Enough food is produced to feed everyone, however 815 million people currently suffer from chronic hunger.

Working to realize the fundamental right to food.

The right to adequate food is a human right. A human rights-based approach (HRBA) to food security and nutrition is key to tackle the root causes of hunger and malnutrition.

Freedom from hunger is a fundamental human right as well as a constitutional objective of FAO. In 2004, FAO Member Nations  adopted the Voluntary Guidelines to support the progressive realization of the right to adequate food in the context of the national food security (Right to Food Guidelines)

FAO supports countries implementing the Right to Food Guidelines (RtFG) by: developing methodologies and analytical tools; assisting in the formulation and implementation of policies and programmes; developing and strengthening the capacities of key actors; promoting sound global and regional governance of food security and nutrition; and facilitating and promoting partnerships and dialogue among different stakeholders.

Key policy messages

·        The progressive realization of the right to adequate food is a legal obligation under international law. First recognized as a human right in the Universal Declaration of Human Rights (Article 25) in 1948, there are now 166 States Parties (as of October 2017) to the International Covenant on Economic, Social and Cultural Rights, a binding agreement which provides a legal guarantee for the fundamental right to be free from hunger as well as the progressive realization of the right to adequate food (Article 11).

·        The Right to Food Guidelines, and subsequent related internationally adopted guidelines such as the Voluntary Guidelines on the Responsible Governance of Tenure of Land, Fisheries and Forests (VGGTs)  and the Voluntary Guidelines for Securing Sustainable Small-Scale Fisheries (SSF), as well as global frameworks such as the Global Strategic Framework for Food Security and Nutrition (GSF), provide guidance on actions and processes to realize the right to adequate food. They facilitate the design, implementation and monitoring of policy, legal, institutional and programme frameworks at national level.

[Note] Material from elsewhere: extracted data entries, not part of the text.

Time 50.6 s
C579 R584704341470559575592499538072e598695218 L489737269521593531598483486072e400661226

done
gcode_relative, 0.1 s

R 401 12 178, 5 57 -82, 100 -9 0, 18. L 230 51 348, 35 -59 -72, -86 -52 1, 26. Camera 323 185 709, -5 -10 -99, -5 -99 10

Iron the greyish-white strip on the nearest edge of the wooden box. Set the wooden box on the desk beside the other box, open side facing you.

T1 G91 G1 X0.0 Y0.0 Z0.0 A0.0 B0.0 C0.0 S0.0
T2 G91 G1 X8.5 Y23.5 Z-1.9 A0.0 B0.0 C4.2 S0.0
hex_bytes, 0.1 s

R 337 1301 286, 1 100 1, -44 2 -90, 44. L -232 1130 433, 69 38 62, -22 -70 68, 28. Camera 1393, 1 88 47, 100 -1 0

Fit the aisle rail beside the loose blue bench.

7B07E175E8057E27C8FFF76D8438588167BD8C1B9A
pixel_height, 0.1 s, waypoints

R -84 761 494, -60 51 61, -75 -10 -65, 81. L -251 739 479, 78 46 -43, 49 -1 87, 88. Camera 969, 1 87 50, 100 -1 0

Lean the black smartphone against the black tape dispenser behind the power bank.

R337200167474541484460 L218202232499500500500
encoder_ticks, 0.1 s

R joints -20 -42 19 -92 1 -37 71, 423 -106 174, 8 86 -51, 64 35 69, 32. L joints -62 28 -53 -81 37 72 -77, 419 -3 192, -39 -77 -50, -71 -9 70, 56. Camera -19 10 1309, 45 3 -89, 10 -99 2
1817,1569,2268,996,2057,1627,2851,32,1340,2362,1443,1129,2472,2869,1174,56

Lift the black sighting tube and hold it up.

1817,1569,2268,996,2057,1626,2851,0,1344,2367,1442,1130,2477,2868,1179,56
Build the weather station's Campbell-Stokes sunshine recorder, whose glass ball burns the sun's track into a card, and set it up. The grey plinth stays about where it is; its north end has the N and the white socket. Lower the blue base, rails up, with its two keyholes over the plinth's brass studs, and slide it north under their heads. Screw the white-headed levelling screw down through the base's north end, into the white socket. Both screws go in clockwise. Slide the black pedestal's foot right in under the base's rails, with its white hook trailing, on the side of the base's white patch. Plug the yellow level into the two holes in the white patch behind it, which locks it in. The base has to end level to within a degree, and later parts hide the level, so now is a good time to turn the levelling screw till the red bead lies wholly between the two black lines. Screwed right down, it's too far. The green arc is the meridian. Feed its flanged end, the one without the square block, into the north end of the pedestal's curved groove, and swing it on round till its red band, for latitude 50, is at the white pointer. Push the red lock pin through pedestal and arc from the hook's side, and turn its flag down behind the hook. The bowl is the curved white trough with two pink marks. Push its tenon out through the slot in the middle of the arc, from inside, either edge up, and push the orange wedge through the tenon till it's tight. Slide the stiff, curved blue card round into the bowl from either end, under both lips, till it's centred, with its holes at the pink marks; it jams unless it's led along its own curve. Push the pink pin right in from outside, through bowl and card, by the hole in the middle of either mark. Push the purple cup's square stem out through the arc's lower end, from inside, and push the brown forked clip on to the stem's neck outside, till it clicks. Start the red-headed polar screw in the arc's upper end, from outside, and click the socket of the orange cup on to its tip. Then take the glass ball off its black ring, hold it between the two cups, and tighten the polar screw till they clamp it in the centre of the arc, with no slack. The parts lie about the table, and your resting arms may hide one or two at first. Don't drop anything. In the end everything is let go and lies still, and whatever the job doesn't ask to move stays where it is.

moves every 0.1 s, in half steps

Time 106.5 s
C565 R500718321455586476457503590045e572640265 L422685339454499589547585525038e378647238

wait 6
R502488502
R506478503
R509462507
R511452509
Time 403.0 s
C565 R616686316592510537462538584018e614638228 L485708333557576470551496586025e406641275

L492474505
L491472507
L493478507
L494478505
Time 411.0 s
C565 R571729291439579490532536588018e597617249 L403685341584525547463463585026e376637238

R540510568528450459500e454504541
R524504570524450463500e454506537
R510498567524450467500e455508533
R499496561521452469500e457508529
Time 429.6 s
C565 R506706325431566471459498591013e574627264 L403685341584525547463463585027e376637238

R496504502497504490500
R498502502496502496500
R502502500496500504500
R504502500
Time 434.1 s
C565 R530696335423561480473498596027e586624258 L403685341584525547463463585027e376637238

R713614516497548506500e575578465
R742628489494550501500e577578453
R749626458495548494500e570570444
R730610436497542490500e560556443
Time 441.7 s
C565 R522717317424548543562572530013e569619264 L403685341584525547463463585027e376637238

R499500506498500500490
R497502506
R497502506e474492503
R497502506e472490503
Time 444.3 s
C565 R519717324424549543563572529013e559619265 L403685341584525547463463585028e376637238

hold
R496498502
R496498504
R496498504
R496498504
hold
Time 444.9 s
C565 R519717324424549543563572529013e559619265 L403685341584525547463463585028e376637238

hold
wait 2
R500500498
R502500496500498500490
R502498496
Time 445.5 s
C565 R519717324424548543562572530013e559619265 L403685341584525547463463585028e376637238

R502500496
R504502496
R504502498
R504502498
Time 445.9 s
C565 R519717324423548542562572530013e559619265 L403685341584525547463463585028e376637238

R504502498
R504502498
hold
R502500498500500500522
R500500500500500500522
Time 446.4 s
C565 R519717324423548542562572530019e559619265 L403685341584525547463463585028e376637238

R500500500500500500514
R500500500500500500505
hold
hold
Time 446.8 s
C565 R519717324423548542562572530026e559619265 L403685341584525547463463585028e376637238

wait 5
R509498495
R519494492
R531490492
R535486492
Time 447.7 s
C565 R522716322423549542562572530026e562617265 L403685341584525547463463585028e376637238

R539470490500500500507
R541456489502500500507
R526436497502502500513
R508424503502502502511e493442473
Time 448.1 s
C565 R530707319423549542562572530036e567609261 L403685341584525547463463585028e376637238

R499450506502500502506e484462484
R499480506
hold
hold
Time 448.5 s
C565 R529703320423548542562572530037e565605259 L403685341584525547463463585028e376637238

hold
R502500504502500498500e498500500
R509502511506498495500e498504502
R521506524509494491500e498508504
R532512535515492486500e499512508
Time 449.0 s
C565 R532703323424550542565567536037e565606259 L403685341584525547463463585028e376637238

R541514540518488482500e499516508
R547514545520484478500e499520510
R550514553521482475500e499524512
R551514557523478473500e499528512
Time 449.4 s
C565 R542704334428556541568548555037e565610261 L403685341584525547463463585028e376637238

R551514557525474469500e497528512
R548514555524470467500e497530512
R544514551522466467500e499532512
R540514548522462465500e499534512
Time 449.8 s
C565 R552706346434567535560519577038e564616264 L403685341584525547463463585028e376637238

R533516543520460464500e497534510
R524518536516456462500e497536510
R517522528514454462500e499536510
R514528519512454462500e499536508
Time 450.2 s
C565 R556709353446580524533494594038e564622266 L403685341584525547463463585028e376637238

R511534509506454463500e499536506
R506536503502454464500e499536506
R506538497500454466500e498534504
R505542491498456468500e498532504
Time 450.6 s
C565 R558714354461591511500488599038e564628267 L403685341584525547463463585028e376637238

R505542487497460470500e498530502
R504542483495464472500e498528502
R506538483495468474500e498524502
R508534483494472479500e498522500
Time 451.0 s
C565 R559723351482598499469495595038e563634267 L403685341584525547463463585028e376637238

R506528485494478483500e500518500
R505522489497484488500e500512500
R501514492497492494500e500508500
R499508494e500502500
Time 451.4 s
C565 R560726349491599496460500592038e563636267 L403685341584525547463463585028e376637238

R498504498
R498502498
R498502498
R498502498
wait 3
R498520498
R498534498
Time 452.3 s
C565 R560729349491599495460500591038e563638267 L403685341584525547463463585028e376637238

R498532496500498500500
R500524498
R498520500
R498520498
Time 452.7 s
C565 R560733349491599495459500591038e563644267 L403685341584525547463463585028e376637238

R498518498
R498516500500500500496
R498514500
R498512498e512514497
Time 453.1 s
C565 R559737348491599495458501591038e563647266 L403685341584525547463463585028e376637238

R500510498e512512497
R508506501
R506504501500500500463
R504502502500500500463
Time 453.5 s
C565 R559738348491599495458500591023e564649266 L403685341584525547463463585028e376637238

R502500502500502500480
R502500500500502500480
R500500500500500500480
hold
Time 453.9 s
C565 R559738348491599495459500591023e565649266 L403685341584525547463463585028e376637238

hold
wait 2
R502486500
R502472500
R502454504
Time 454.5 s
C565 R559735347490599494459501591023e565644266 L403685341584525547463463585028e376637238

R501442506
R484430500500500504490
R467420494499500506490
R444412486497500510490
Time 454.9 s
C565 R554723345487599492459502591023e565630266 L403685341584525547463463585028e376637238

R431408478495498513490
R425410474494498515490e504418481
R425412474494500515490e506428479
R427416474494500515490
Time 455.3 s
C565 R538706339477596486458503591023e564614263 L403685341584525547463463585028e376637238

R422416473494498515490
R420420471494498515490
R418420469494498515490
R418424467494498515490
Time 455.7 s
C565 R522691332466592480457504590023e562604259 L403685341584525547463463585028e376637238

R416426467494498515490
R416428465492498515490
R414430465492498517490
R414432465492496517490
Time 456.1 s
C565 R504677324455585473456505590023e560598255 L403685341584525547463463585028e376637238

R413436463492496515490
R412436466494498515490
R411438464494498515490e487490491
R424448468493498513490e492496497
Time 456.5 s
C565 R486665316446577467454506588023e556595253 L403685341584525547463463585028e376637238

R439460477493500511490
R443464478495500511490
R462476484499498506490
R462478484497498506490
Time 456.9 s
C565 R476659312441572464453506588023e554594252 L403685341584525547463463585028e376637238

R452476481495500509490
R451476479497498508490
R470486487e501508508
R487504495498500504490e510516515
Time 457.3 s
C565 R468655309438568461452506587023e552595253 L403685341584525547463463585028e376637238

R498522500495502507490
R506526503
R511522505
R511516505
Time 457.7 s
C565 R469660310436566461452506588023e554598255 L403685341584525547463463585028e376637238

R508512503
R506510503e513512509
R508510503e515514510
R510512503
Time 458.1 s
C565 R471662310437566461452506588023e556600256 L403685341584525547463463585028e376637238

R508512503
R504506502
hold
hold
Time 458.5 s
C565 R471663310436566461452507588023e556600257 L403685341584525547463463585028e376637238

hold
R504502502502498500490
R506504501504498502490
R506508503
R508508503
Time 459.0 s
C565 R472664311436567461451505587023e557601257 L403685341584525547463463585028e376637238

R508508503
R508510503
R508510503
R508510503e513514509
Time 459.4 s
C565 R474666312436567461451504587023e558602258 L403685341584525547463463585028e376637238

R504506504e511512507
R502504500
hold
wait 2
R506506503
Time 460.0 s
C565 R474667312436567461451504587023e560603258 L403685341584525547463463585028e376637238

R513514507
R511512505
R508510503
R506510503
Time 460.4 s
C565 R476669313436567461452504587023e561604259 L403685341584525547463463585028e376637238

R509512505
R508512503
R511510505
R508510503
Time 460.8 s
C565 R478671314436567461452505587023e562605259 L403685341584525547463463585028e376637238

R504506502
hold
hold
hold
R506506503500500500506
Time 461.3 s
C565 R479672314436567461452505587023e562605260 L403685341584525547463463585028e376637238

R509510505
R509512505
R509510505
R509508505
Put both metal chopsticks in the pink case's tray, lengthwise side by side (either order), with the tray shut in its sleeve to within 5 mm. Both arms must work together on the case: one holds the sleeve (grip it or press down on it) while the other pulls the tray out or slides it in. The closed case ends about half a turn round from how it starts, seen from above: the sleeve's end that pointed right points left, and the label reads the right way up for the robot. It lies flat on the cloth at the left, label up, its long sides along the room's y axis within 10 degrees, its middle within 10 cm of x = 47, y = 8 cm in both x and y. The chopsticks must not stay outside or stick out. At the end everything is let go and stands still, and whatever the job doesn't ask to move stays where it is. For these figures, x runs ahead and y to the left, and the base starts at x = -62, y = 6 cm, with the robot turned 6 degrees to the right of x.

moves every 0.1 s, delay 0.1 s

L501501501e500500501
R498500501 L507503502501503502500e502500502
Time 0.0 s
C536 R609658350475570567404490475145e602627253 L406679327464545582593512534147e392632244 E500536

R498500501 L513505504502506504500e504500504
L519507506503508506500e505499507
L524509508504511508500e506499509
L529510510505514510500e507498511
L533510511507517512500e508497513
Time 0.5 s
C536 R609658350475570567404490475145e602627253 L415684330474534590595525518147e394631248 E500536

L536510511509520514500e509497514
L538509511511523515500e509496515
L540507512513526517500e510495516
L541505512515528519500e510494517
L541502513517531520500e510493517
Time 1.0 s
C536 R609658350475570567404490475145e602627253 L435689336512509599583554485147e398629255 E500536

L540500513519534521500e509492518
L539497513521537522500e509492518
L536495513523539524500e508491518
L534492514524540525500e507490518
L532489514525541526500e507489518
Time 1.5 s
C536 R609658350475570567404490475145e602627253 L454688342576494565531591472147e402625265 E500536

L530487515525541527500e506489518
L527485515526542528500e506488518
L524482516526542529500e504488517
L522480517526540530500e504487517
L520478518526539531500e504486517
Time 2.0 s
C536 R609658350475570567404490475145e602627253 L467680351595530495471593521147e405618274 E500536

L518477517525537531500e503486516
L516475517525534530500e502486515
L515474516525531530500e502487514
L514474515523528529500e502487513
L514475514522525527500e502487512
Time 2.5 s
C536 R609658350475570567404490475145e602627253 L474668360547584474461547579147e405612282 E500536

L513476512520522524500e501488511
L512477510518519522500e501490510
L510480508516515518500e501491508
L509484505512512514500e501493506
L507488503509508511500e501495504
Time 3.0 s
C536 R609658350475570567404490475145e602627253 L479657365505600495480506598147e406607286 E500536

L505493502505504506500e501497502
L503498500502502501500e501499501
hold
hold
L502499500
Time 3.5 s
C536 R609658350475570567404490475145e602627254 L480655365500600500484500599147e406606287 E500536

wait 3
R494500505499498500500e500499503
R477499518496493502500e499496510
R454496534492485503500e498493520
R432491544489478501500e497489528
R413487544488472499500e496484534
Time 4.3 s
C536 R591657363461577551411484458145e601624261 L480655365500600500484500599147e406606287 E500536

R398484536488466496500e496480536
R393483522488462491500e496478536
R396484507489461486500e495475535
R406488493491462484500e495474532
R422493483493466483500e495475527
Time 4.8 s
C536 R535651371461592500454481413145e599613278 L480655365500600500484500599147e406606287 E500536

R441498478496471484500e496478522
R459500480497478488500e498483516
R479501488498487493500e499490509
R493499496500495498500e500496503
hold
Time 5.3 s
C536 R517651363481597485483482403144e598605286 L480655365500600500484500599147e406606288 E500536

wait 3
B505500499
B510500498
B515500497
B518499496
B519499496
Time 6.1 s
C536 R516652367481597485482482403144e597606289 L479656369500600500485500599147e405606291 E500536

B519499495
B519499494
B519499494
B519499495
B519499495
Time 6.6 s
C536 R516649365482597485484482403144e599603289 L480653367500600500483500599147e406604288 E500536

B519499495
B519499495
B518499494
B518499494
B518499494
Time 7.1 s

·        A HRBA helps countries to meet and fulfil their obligations by fostering an enabling environment that enhances peoples' self-reliance and ability to feed themselves in dignity.

·        By prioritizing the most vulnerable and involving all relevant stakeholders at the earliest stages, policies can be more coherent and national efforts more effective, including those aimed at achieving the Goals and Targets agreed upon in the 2030 Agenda for Sustainable Development, in particular Goal 2.

·        The Right to Food Guidelines promote a set of human rights principles that include participation, accountability, non-discrimination, transparency, human dignity, empowerment, and the rule of law (PANTHER). Among other things, these principles facilitate feedback and inclusion  that in turn increase the efficiency and sustainability  of policy results.